Legal Remedies

Presumption of Responsibility

Designating certain diseases as work hazards speeds up claims and streamlines the system, but may increase costs.
By: | August 11, 2016

Firefighters are at greater risk of getting cancer than the general population, yet many find it difficult to obtain workers’ compensation benefits.

To provide a safety net, some states recognize cancer as a “presumed” occupational disease for firefighters, easing the path for workers’ compensation claims. A presumption law says the specific illness is a result of hazards on the job. It’s the employers’ responsibility to prove otherwise.

Some fear presumption laws are too expensive to cover and too vague medically. In Ohio, for example, legislators are on their fourth attempt to enact a “cancer presumption” law that would provide firefighters benefits from the state’s workers’ compensation system rather than their health insurance.

If S.B. 27 passes, Ohio will become the 38th state to simplify access to workers’ compensation for firefighters with certain cancers. But the legislation is not expected to pass.

Every state has recognized occupational diseases under workers’ compensation programs since at least 1971, yet not all recognize the same dangers on the same jobs. And once diagnosed, the employee still carries the burden of proving the job caused the disease.

More often than not, that process is too cumbersome and costly for a worker to even pursue.

If you have presumed diseases, “you are making a societal decision that anybody who gets that disease in a certain field is simply covered,” said Howard Sandler, president and founder of Sandler Occupational Medicine Associates, Inc., and former medical adviser to EPA and OSHA, and medical officer with NIOSH.

“That is not a scientific approach to the process of causation determination,” he added. “You are merely advising people, ‘Hey if you take this job, it’s going to cover your problems in the future,” Sandler said.

Pros and Cons

When “presumed” occupational diseases are recognized under the law, it can speed up compensation for the injured worker while reducing administrative costs to process or investigate the claim.

Dr. Tee Guidotti, occupational and environmental medicine expert

Dr. Tee Guidotti, occupational and environmental medicine expert

“I think at the end of the day it has huge advantages,” said Dr. Tee Guidotti, an occupational and environmental medicine expert, and author of “Health Risks and Fair Compensation in the Fire Service.”

“It creates a much more efficient way of dealing with the problem than adjudicating or litigating every similar case.
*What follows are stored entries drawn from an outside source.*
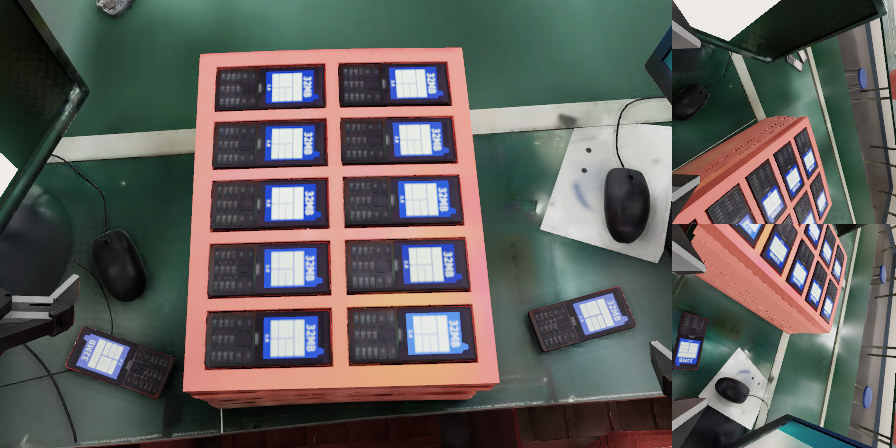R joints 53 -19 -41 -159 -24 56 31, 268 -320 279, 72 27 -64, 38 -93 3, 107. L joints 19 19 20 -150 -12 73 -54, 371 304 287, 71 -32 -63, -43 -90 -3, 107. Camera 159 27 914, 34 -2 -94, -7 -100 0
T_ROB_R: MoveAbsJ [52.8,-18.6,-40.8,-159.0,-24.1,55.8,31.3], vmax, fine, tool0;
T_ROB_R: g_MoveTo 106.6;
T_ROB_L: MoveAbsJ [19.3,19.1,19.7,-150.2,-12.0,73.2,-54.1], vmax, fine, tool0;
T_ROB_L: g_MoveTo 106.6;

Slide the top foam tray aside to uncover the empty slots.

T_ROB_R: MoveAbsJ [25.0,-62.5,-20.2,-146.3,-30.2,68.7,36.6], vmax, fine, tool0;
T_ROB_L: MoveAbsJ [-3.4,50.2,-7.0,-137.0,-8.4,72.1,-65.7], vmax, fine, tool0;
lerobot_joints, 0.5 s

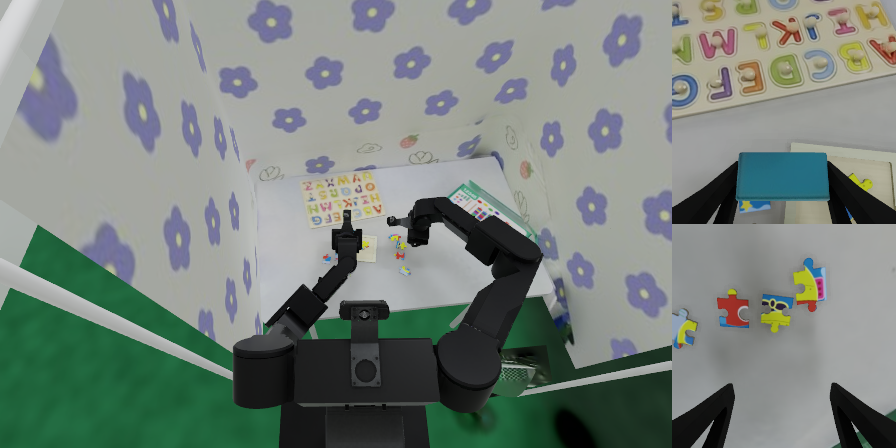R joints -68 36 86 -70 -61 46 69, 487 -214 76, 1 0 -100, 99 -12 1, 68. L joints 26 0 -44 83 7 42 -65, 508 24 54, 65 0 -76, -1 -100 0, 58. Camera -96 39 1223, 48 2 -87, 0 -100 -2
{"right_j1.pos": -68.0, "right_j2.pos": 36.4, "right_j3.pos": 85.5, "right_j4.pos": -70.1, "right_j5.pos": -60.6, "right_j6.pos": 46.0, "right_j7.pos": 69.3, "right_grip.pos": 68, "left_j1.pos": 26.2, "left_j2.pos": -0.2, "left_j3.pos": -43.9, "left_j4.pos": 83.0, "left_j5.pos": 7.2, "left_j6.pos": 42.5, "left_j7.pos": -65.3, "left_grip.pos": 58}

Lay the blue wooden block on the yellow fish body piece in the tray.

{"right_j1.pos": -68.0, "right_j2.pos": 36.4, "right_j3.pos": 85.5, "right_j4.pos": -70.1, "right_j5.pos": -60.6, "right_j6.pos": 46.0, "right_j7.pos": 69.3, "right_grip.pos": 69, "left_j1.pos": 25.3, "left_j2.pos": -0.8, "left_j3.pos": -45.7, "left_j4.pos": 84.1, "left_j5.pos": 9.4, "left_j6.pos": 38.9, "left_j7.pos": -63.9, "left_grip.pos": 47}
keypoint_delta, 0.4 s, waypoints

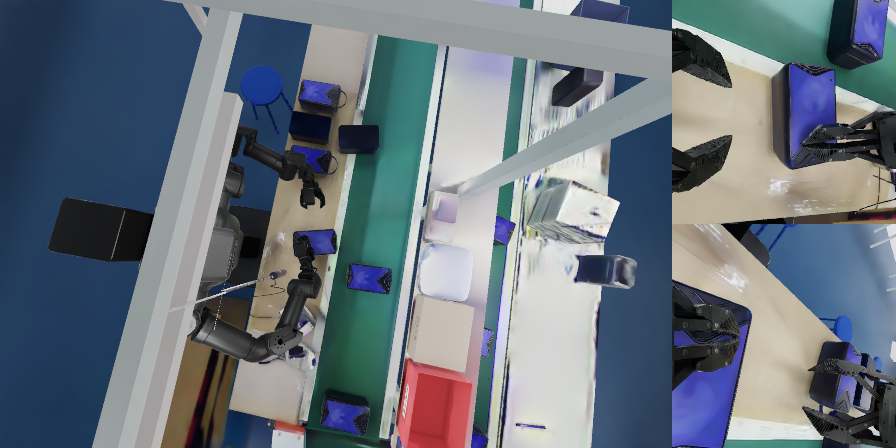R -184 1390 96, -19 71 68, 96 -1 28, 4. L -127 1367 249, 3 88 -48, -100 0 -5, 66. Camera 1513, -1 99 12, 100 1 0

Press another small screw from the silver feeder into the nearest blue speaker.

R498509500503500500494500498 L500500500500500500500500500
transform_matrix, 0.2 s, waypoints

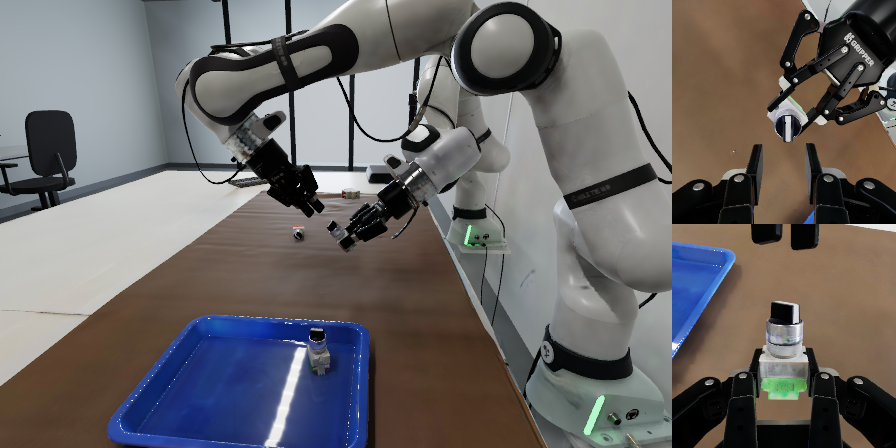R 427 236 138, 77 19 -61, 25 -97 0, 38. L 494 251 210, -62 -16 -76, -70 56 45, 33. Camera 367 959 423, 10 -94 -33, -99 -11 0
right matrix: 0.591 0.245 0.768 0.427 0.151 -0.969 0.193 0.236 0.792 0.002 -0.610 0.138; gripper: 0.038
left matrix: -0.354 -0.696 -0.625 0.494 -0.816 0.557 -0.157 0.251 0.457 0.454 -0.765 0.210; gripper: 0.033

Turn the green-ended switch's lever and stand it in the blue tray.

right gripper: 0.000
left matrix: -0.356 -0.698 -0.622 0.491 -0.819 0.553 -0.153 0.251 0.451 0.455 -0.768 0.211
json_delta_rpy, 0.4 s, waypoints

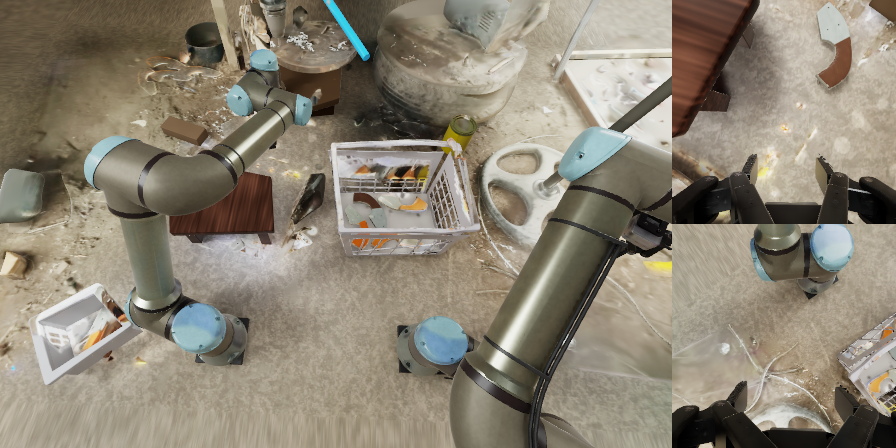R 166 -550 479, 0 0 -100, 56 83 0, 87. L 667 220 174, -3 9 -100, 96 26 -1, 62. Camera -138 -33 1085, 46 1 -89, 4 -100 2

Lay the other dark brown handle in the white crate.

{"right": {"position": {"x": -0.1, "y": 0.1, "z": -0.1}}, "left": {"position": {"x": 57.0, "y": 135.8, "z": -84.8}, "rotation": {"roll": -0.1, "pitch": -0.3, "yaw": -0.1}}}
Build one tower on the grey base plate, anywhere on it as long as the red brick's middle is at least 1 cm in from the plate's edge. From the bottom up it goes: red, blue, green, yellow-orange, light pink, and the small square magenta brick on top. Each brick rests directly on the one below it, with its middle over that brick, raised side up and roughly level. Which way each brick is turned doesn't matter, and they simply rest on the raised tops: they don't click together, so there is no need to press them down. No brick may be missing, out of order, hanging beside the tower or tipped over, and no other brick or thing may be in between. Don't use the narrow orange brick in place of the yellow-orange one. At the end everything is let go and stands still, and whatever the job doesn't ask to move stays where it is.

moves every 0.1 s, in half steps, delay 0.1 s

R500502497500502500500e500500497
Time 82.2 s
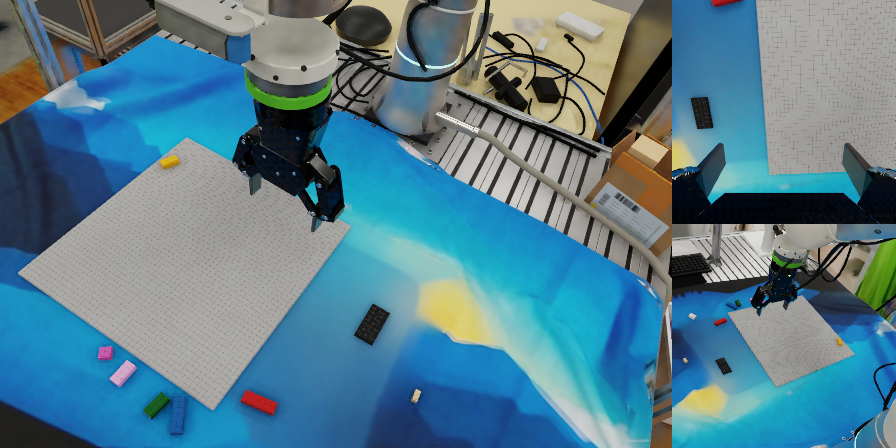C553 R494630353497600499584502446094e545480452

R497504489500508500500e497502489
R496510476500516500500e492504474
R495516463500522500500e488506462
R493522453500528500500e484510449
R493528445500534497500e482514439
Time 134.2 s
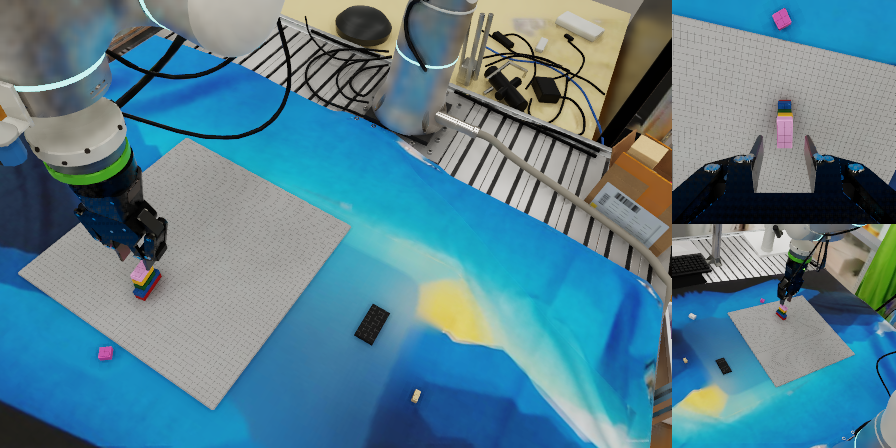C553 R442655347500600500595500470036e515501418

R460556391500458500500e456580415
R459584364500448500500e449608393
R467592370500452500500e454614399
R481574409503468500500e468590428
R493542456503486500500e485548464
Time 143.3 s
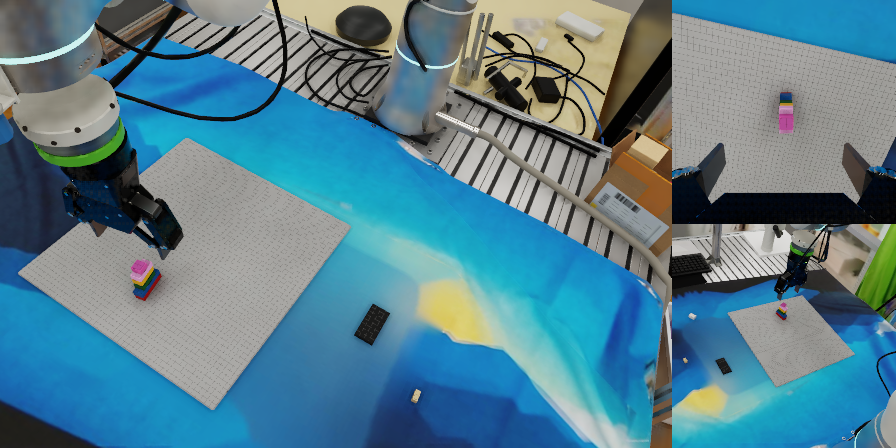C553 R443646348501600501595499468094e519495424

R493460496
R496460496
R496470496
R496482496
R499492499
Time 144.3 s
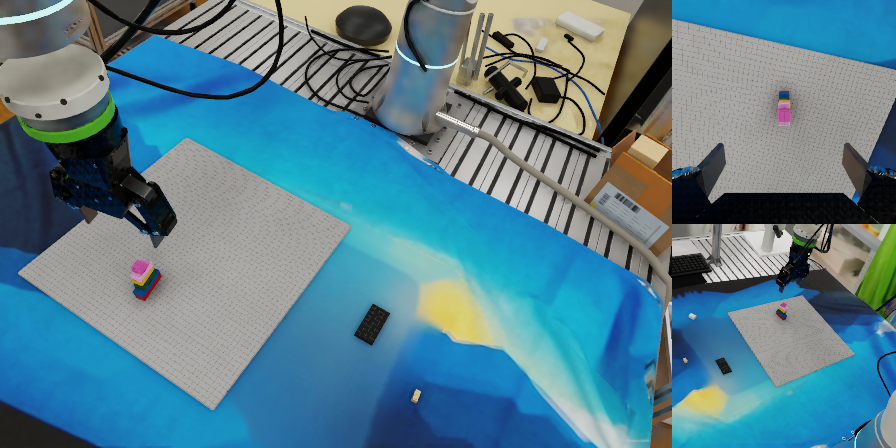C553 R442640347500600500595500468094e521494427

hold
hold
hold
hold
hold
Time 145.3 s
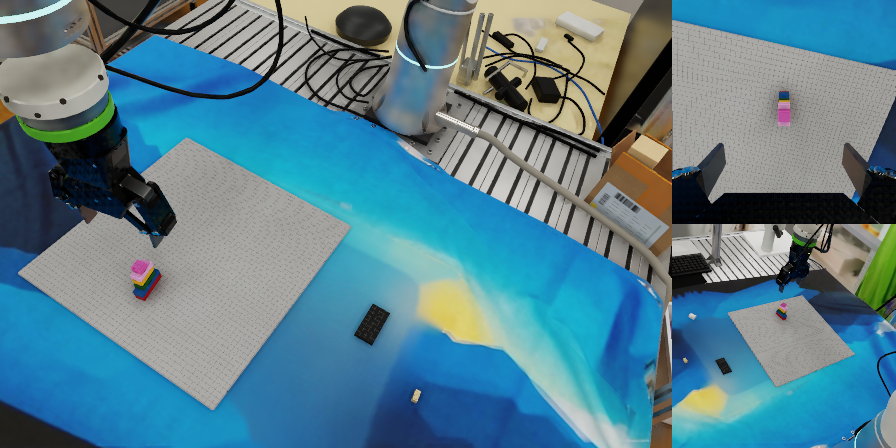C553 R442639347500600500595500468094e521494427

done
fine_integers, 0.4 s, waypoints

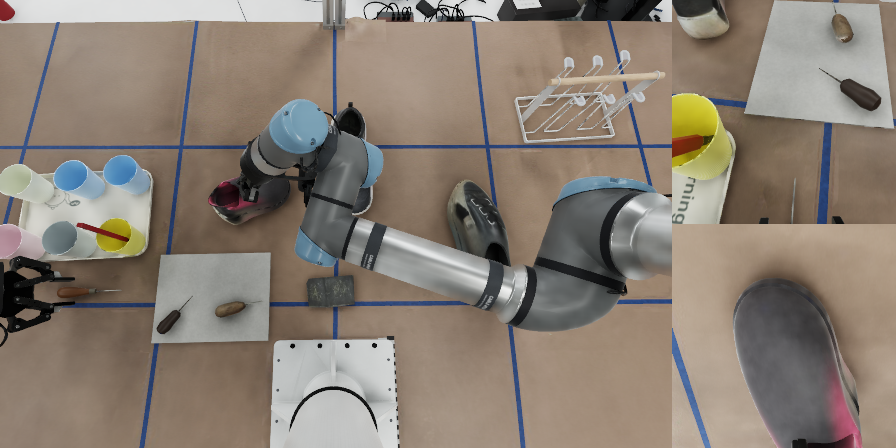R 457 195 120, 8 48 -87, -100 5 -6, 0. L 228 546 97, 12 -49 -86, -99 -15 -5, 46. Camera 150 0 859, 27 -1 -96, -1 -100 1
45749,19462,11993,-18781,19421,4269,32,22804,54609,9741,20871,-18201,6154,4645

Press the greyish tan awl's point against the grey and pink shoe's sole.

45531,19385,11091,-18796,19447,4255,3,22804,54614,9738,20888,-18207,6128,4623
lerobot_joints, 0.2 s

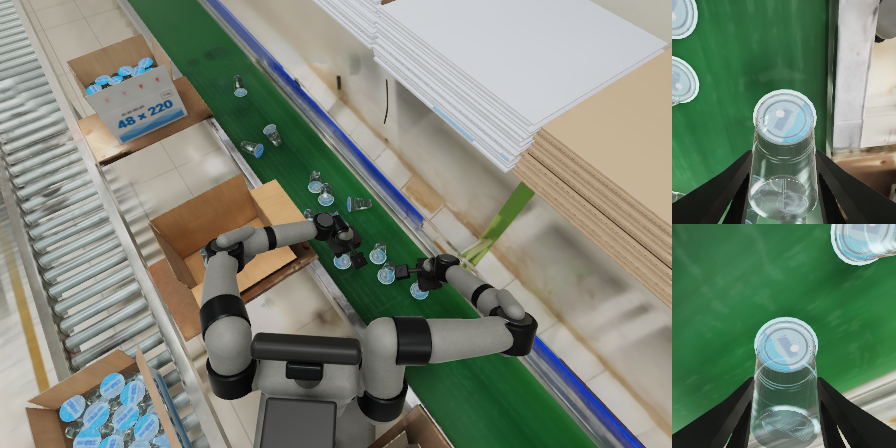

“When a worker in a certain occupation has the disease and meets certain criteria, you simply accept it and that tremendously simplifies the processing of the claim,” Guidotti said.

Conversely, presumed occupational diseases may increase insurance rates and scare workers’ compensation insurers away, said Kristopher Kachline, an attorney with the Chartwell law firm in Philadelphia. Chartwell represents municipalities and employers in workers’ compensation cases.

After Pennsylvania passed a cancer presumption law for firefighters in 2011, some insurance companies dropped municipal coverage and some fire departments had to move to the state’s insurance fund.

“The expectation on the employee’s side is that if they have that disease, they automatically win their claim,” Kachline said. “And, that hasn’t been the case for firefighters with cancer,” he said, because law firms such as his often will rebut the presumption in court.

Such laws make employers liable for things they probably shouldn’t be liable for, Kachline said, because it’s hard to prove causes of cancer.

Without a presumption, the employee must prove job hazards led to the occupational disease. With it, the burden shifts to the employer who must show the job didn’t cause the illness, said attorney Michael G. Dryden, chair of the workers’ compensation department for Willig, Williams & Davidson in Philadelphia.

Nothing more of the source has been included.